Complement activation may result in altered biodistribution caused by rapid clearance from the bloodstream via phagocytosis by mononuclear cells. In addition, complement activation can support cell-mediated immunity through the enhancement of B-cell responses and promotion of dendritic cells (DC) and T-cell activation.⁸ Understanding the interaction of GO with immune cells is crucial for the development of biomedical technologies and some recent interesting reviews have focused on the mechanisms occurring when GBM interact with immune systems.^18,72,80,81 The results on immune activation are contrasting but we can certainly assume that there is a strict connection between GO size, oxidation and functionalization and effects on immune cells.¹⁸ For example, human peripheral blood mononuclear cells (PBMC), which include lymphocytes, monocytes, and dendritic cells, did not show significant stimulation (proliferation)/immunosuppression (cytotoxicity) below 75 μg mL⁻¹ after incubation by either pristine graphene or GO.⁶⁸ However, proinflammatory cytokine expression quantification showed that PBMCs treated with pristine graphene expressed relatively higher levels of IL-8 and IL-6 compared to GO samples, thus indicating the inflammatory potential of the former.⁶⁸

A recent study demonstrated that GO induced proinflammatory cytokine expression in a size-dependent fashion, with smaller sized GO (<1 μm) being more effective than larger ones (1–10 μm).^18,82

Macrophages (Fig. 3-2d), the professional phagocytes of nanomaterials, seem to better uptake GO compared to pristine graphene, since the latter remains blocked on the cell surface, probably because it is poorly dispersed in water.^68,72 It was reported that at 50 μg mL⁻¹, pristine graphene induces macrophage apoptosis, while below this concentration it triggers cytokine release and impairs macrophage function.^68,83,84 Ingested GO sheets form aggregates in macrophage cytoplasm^80,85 and induce the production of proinflammatory cytokines.^72,75,80 Macrophage phagocytosis depends on GO lateral size; large sheets can align with the membranes of cells and develop a “masking” effect isolating cells from the environment.⁸⁶ This effect is similar to the “wrapping” effect on bacterial cells that causes their isolation and consequent growth inhibition.¹⁹ Large GO sheets (750–1330 nm), in comparison with their smaller counterparts (50–350 nm), can induce M1 macrophage polarization, NF-κB activation and the production of proinflammatory cytokines.⁸⁷

A direct comparison of the effect of materials with similar dispersibility but different oxidation states (GO and rGO nanoplatelets with size <100 nm) was conducted for monocytes and macrophage precursors (Fig. 5). GO nanoparticles have been obtained with the modified Hummers’ method and sonication, while rGO was obtained via UV photoreduction of the former.⁸⁸ rGO is better ingested in respect to GO but induces differential expression patterns of antioxidative enzymes. The effects of exposed THP-1 cells could also pass to THP-1a as shown in Fig. 5, reproduced from ref. 88 GO nanoparticles (GONPs) demonstrated a stronger inhibition of THP-1a phagocytosis towards E. coli as compared to rGO nanoparticles (rGONPs) and both GONPs and rGONPs impaired the phagocytosis and endocytosis abilities of THP-1a.
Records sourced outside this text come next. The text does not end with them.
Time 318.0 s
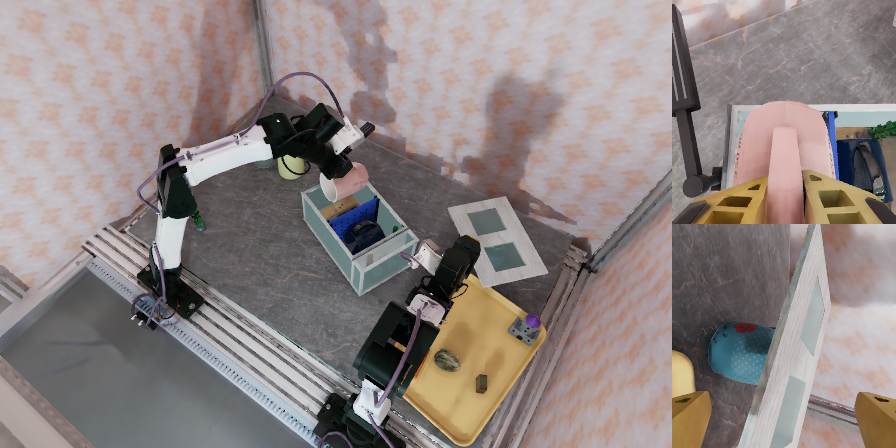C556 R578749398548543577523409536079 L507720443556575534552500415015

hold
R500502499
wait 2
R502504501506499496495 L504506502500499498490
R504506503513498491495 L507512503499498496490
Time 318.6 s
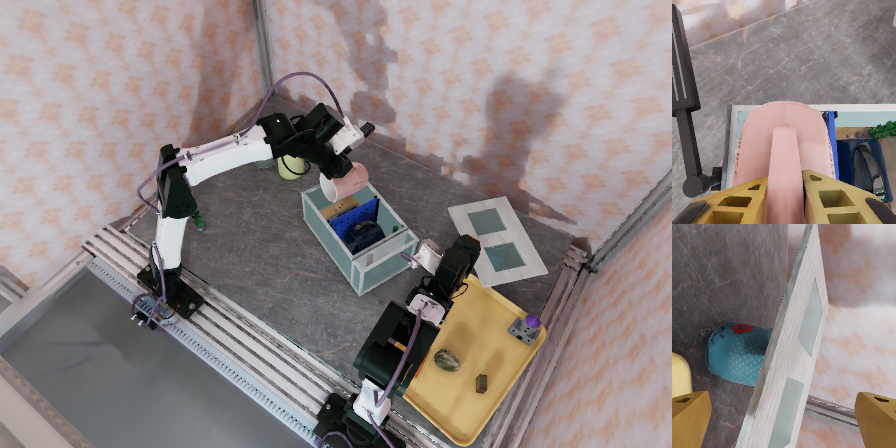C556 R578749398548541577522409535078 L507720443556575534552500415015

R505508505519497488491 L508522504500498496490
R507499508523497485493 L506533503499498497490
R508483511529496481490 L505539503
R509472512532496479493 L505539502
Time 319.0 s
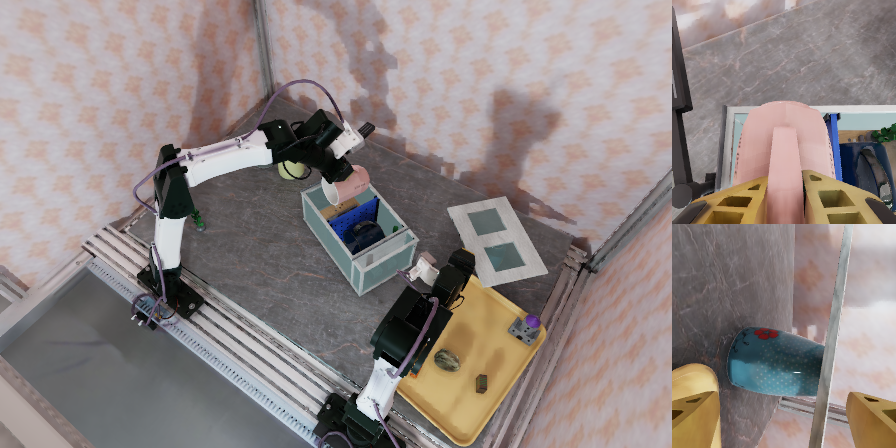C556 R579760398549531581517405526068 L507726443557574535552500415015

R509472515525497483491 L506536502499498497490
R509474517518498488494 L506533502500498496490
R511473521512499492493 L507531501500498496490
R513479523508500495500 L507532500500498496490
Concerning the BC effect, phagocytosis by macrophages seems to be mediated by the Fcγ receptor that recognizes GO opsonized by IgG.⁷⁵ Surface modification of GO with PEG reduces IgG enrichment in the GO corona, and consequently inhibits macrophage phagocytosis and improves biocompatibility. However, it should also be kept in mind that other proteins (such as complement C4, serotransferrin or unknown proteins) might also cause specific ligand–receptor interactions and affect the circulation time of functionalized GO.⁵⁶

Other important phagocytic cells are dendritic cells (DC) that activate antigen-specific T cells, after (i) antigen capture, (ii) intracellular processing and (iii) the presentation of the antigen within the MHC complex on the cell surface.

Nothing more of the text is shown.